В большой зале повисла такая напряженная тишина, что даже потрескивание горевших в камине поленьев казалось оглушительным. Изабель попыталась заговорить, сделать шаг навстречу неожиданно явившейся гостье, однако была не в силах шевельнуться. Мысли ее разбегались, она никак не могла сообразить, что же именно ей надлежит сказать. Она почувствовала, как застыла теплая рука Джастина, обнимавшего ее за талию, и поняла, что и муж поражен не меньше ее самой.
Молчание нарушила Эвелина. Она, не шевелясь, стояла в дверях залы, не снимая с себя насквозь промокшего и заледеневшего плаща. Слабая улыбка мелькнула на тонких губах высокородной леди, когда она, прищурив красивые глаза, оглядела собравшихся в зале.

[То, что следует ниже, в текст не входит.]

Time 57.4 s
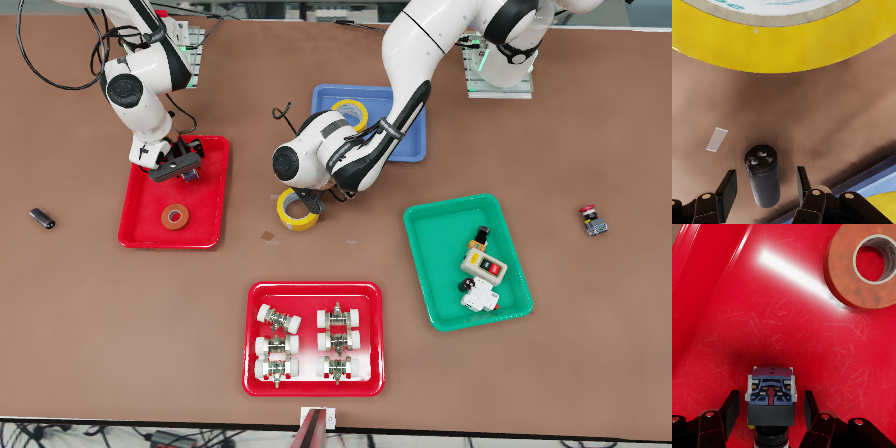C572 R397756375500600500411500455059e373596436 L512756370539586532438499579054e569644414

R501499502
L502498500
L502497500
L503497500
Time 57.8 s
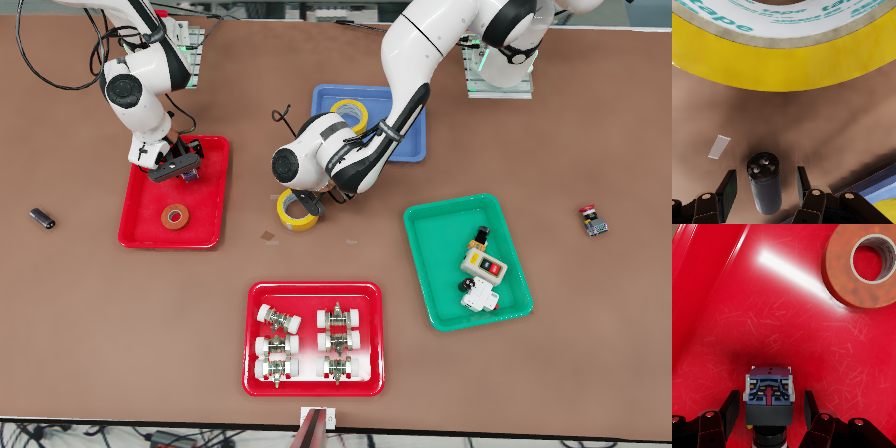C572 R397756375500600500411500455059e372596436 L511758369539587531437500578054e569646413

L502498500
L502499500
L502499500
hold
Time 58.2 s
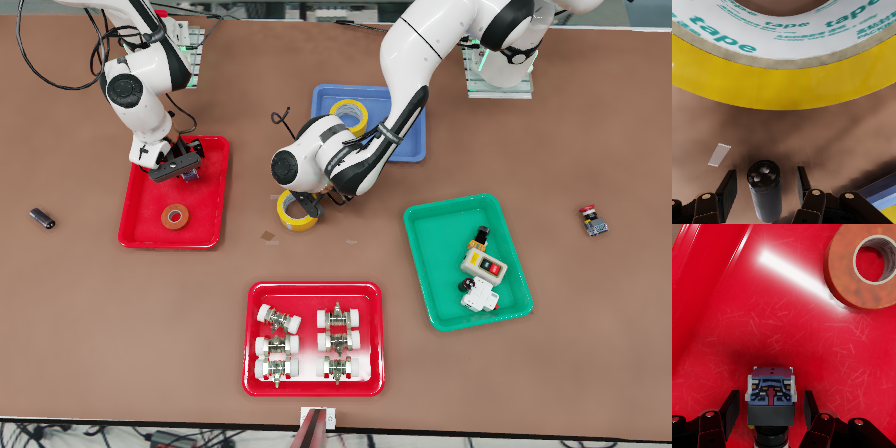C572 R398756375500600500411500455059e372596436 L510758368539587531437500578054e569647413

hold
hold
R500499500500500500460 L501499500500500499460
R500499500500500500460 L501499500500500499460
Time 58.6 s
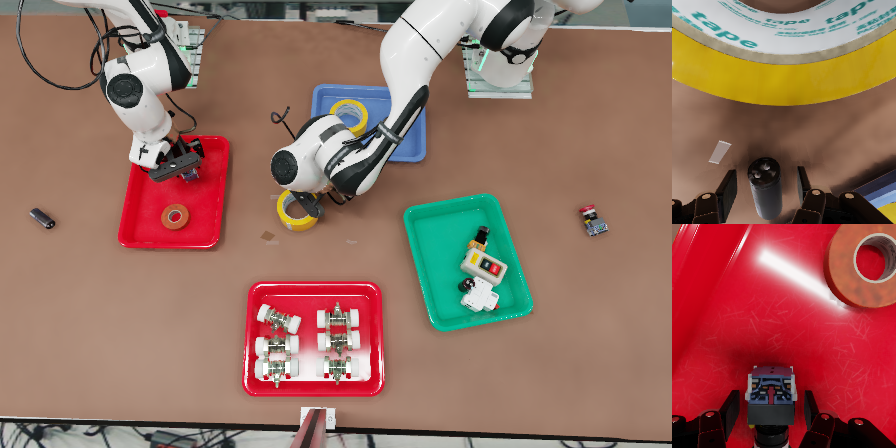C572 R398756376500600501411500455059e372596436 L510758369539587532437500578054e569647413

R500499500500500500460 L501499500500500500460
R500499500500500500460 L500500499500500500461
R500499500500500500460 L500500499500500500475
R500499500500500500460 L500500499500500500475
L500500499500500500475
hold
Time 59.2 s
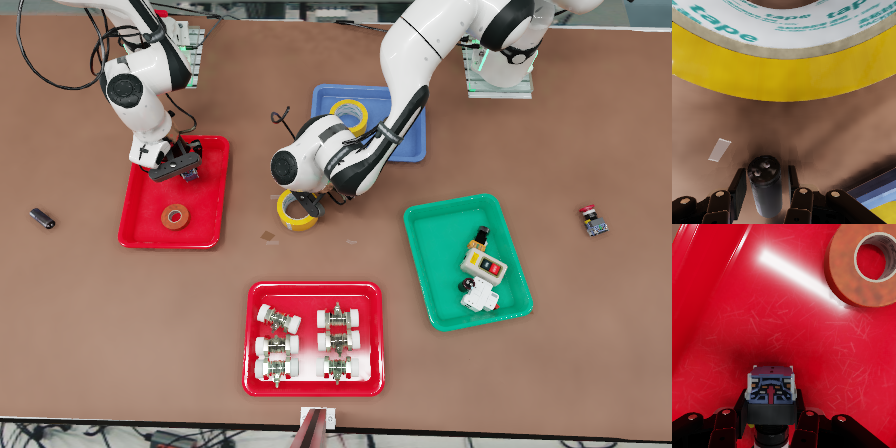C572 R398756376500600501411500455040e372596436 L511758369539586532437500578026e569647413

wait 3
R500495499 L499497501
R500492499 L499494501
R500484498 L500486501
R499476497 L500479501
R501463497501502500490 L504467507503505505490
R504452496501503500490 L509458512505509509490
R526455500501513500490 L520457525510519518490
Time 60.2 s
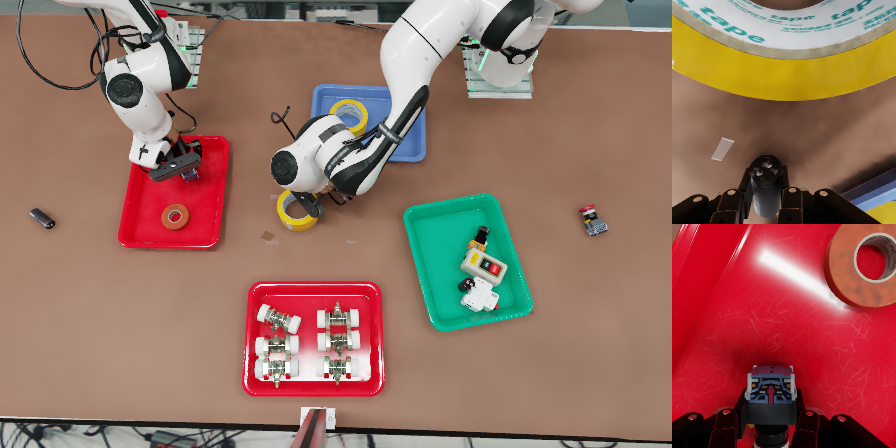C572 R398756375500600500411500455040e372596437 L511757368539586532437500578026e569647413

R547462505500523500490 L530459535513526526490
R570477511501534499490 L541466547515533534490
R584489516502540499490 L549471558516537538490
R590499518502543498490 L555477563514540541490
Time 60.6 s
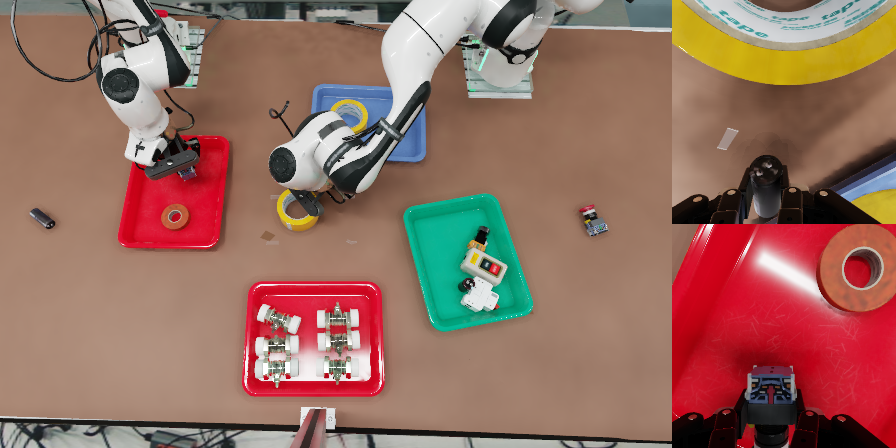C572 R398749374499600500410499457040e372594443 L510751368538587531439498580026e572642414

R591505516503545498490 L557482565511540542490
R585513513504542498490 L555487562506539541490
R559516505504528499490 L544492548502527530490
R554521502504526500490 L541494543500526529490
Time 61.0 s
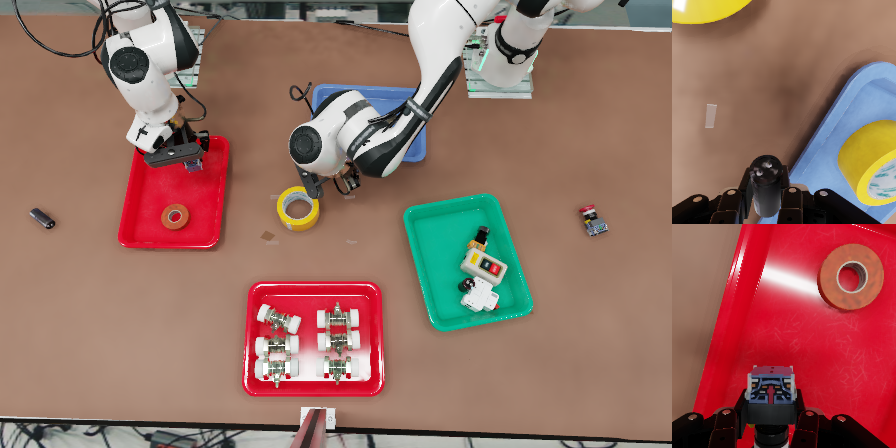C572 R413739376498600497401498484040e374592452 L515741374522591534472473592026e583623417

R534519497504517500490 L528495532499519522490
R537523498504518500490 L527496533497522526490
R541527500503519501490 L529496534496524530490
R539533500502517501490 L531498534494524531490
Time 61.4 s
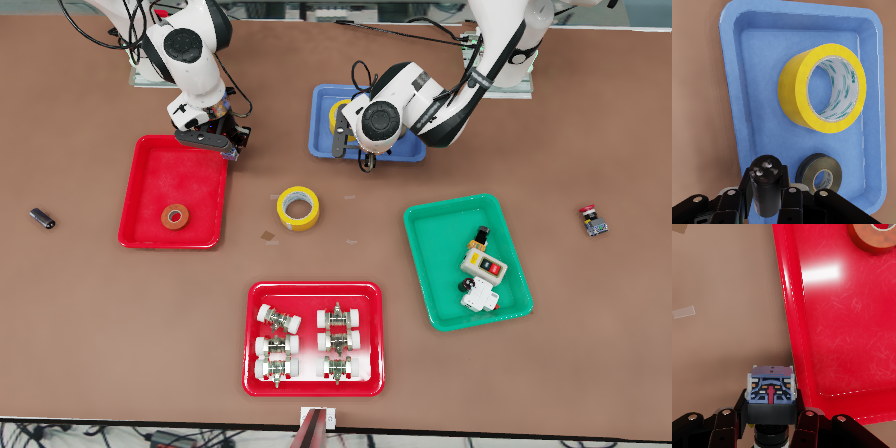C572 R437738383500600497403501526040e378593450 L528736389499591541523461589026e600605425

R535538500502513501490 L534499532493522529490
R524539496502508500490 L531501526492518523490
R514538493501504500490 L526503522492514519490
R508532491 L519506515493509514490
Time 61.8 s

– Как, кузина, неужели ты даже не поздороваешься со мной? Даже не пригласишь меня в свой новый дом?
Изабель с трудом открыла рот:
– Я…
– Что вы тут делаете? – тихо спросил Джастин. – Вас сюда никто не звал, миледи. Ваш батюшка, верно, тоже явился с вами?
Эвелина насмешливо улыбнулась в ответ.
– Нет, я приехала одна. Люди, проводившие меня к вам, уже на пути в Брайарстоун. – Эвелина кивком головы указала на мокрые тюки, сложенные около дверей, Эрик внес их по просьбе Эвелины перед тем, как отправился в конюшню расседлать и накормить ее лошадь. – Мне больше некуда идти, и я привезла с собой все, что у меня есть, с единственной надеждой – что вы позволите мне задержаться до тех пор, пока не сойдет снег. Всего несколько месяцев, пока не придет весна, – и тогда я уеду. – Она не отрываясь смотрела в глаза Изабель. – Я готова на коленях умолять тебя, если ты этого хочешь. Мне просто больше некуда идти.
– Да как же так, Эвелина? – недоверчиво спросила Изабель. – Ведь твой отец, сэр Майлз…
– Он отрекся от меня, – с горечью ответила ей Эвелина. – Он утверждает, что разорен по моей вине, что это я довела тебя до того, что ты сбежала из дома, и, в довершение всего, я не сумела удержать сэра Джастина… Отец с позором выгнал меня из дома, оставив мне лишь кое-какую одежду да драгоценности, которые принадлежали моей матери. У меня не было денег, и потому я воспользовалась этими драгоценностями, чтобы нанять провожатых до Тальвара. Два всадника, которые только что ускакали прочь, увозят с собой все, что оставалось у меня от наследства моей матери. Теперь у меня нет ничего, кроме этой одежды. – Тут она сделала несколько шагов по комнате и откинула с головы капюшон плаща, открывая взорам собравшихся свое прелестное личико, которое так хорошо помнила Изабель. – Я приехала, зная, что никто здесь не будет мне рад, и прекрасно понимаю, что ты, конечно же, ненавидишь меня после всего, что тебе пришлось пережить из-за меня и моего отца. Но, Изабель, я приехала потому, что я в отчаянии. Я согласна трудиться и этим отрабатывать свой хлеб, если ты того пожелаешь. Я готова стать твоей служанкой, если только ты позволишь мне остаться у вас до весны.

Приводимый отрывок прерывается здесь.